Espionage group Witchetty has been seen using a backdoor Trojan that utilizes steganography, along with other new tools.
Witchetty espionage group uses updated toolkit.
The Symantec Threat Hunter Team, part of Broadcom Software, released a blog today detailing the Witchetty espionage group (also known as LookingFrog) and their updated toolset. Witchetty has been seen to be targeting the governments of two Middle Eastern countries, as well as the stock exchange for a nation in Africa.
Witchetty has been using the LookBack backdoor, but it appears new malware has been added to the group’s toolkit. A backdoor Trojan known as Backdoor.Stegmap has been seen in use, utilizing steganography: a technique in which malicious code is hidden in an image. It is explained by researchers that a DLL loader downloads a bitmap file appearing to be an old Microsoft logo from a GitHub repository. The payload is hidden within the file, and is decrypted with an XOR key. This method of disguising the payload allows for it to appear more trustworthy, as it comes from GitHub and not an attacker-controlled command-and-control server. The payload can create and remove directories, copy files, move files, and delete files, start a new process, download and run an executable and terminate this process, steal local files, enumerate and kill processes, and read, create and delete registry keys, as well as setting a registry key value.
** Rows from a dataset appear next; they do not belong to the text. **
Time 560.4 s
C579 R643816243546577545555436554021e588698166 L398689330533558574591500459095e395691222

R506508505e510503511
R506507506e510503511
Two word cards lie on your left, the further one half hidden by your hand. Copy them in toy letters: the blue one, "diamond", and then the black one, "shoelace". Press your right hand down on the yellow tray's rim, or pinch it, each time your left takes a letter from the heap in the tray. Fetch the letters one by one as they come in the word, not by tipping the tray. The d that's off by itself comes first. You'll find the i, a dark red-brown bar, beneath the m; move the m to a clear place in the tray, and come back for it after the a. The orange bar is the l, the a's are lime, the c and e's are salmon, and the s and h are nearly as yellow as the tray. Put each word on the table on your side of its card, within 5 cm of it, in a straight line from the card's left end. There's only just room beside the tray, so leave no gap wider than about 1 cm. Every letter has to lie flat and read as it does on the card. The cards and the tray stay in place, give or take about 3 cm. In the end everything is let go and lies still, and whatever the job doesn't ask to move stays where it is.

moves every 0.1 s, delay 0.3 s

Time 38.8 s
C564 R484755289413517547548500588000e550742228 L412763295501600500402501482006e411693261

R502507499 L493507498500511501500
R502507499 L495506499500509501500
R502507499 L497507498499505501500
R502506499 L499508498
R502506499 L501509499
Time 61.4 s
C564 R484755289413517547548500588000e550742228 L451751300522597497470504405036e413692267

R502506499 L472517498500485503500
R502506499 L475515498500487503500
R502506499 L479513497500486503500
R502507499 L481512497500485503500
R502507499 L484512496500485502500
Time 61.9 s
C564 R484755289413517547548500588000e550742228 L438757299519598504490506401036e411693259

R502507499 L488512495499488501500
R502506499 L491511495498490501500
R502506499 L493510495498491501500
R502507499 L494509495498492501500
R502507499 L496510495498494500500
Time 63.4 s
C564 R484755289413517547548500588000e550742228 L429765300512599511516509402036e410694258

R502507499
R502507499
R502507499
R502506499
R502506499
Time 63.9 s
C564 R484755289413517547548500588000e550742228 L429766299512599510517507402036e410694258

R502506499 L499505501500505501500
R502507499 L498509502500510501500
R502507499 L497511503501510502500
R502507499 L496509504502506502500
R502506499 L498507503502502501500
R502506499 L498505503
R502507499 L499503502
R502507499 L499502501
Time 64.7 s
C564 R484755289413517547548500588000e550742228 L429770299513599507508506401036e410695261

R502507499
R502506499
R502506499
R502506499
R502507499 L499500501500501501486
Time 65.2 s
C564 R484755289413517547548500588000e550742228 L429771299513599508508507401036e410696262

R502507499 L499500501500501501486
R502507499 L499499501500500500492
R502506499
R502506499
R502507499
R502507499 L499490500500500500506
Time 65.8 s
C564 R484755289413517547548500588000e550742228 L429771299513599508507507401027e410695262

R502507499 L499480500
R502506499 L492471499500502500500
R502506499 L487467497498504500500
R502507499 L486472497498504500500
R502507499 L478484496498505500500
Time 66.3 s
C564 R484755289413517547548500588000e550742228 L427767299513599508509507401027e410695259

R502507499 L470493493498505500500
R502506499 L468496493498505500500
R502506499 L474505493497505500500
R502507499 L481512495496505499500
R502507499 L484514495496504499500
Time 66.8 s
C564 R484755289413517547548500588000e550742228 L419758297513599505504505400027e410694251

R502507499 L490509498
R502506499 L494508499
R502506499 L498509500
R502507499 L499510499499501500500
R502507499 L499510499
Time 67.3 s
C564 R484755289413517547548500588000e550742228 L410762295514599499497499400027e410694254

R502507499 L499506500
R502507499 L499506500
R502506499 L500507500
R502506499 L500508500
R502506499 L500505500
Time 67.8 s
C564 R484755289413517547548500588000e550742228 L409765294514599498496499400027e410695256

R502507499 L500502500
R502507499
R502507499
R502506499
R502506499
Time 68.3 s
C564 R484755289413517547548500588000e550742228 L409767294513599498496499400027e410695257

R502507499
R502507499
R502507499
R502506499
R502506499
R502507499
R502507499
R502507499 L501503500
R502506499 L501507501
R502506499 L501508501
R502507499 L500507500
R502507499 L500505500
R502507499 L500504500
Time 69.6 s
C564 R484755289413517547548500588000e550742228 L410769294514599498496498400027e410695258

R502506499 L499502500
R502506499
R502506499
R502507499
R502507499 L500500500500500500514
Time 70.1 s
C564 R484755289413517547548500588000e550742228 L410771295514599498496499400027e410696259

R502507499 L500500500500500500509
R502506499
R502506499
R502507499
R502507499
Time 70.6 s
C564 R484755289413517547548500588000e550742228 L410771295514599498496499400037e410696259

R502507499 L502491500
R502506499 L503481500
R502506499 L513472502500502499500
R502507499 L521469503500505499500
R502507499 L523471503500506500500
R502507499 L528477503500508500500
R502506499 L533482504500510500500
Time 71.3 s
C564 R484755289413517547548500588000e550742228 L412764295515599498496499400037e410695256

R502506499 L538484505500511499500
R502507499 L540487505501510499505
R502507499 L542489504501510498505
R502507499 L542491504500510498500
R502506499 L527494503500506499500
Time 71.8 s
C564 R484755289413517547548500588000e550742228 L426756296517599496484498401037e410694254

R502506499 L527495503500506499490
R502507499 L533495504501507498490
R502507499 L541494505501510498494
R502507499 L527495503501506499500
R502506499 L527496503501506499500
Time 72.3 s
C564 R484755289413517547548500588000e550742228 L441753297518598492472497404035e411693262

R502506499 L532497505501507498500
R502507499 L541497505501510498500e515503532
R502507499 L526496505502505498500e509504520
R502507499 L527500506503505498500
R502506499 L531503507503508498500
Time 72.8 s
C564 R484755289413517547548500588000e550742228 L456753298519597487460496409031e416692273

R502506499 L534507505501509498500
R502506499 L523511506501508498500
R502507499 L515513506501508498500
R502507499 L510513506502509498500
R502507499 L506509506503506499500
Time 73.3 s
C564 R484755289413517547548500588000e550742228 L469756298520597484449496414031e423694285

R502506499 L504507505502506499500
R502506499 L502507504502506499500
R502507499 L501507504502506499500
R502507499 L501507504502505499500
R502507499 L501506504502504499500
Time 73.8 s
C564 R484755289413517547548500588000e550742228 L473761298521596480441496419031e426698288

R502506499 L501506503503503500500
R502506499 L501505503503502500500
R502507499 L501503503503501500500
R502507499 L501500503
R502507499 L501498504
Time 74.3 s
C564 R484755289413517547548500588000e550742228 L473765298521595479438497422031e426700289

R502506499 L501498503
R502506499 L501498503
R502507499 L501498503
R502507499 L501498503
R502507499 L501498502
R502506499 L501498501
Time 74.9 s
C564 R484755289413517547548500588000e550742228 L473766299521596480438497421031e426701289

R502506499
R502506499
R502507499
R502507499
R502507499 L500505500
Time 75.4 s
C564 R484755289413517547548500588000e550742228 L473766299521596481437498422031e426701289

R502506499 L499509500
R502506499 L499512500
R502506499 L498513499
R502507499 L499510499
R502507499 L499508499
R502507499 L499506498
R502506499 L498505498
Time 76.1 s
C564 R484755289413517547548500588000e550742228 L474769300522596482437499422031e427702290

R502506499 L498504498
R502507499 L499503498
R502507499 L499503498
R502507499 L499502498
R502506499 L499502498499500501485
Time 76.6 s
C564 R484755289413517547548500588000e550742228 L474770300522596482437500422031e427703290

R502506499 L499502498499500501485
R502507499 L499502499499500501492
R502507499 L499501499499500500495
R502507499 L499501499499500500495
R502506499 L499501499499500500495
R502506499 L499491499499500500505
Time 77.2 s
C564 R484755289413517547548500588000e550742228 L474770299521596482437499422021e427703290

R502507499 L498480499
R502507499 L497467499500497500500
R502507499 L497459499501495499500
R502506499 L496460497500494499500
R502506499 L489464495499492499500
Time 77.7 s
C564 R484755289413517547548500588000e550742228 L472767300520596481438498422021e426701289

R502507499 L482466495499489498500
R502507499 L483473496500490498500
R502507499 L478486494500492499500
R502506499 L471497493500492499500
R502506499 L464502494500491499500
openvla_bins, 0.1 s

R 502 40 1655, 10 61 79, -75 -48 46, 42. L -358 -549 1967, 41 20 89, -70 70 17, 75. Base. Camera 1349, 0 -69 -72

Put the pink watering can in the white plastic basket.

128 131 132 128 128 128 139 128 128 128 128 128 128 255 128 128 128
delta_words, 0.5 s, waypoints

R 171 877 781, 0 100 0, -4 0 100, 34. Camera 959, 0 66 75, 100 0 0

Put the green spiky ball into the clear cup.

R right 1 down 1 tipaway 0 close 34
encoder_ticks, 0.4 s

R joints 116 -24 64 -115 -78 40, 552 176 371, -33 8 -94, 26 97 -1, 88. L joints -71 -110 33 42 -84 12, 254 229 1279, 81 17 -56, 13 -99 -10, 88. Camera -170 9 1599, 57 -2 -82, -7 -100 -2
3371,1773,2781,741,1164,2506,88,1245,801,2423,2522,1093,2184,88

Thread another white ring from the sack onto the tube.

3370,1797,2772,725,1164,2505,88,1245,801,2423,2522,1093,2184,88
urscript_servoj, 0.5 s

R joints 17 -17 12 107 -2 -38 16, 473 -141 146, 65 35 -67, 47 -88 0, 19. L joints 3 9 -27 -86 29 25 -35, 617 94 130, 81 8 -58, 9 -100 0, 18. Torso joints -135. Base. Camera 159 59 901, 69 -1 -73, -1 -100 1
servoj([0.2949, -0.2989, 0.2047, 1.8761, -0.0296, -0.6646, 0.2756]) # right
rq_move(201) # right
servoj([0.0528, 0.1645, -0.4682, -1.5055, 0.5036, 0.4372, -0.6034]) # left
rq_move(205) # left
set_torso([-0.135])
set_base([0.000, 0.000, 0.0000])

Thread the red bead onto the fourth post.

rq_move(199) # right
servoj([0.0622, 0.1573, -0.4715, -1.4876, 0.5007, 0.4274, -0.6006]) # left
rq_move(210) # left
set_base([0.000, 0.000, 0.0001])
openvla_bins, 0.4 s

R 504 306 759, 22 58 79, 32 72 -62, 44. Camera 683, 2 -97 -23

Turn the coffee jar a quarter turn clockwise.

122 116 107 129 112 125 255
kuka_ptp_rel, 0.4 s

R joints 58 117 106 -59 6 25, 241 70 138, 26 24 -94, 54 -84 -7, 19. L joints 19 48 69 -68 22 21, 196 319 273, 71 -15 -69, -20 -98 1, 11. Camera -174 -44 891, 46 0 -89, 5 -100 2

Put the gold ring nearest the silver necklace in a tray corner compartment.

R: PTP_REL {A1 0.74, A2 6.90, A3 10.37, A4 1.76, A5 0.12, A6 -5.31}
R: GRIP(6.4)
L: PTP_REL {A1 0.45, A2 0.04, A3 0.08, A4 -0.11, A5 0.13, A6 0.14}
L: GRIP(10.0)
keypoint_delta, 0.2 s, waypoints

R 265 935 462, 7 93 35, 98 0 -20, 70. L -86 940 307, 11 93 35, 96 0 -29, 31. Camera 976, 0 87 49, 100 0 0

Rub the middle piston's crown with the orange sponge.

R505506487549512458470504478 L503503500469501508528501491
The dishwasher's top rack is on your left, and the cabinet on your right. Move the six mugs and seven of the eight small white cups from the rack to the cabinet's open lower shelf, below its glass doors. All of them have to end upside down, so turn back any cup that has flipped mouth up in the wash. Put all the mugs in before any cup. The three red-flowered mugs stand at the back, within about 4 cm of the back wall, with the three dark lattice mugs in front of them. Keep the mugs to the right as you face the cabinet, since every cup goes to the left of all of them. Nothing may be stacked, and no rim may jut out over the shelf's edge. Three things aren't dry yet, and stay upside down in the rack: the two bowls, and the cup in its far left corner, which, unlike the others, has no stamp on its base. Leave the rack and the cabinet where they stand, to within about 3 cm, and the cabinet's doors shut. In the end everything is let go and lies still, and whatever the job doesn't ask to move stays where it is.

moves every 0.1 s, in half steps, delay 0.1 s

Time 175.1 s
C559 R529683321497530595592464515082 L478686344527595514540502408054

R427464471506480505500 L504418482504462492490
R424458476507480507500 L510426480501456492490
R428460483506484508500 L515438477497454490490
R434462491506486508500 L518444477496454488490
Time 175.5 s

Other new tools utilized by the group include a custom proxy utility, where the “infected computer acts as the server and connects to a C&C server acting as a client, instead of the other way around;” a custom port scanner, which scans the network ports in a subnet; and a custom persistence utility, which autostarts in the registry as “NVIDIA display core component.”
The Record by Recorded Future quotes Dick O’Brien, a member of the Symantec Threat Hunter team, saying “From what we can see, their end goal is classic espionage, finding computers on the network, stealing data and exfiltrating it out of the organization.”
Symantec doesn't offer an attribution, but it does quote ESET's association of Witchetty with TA410, a group other researchers have associated with China's Ministry of State Security.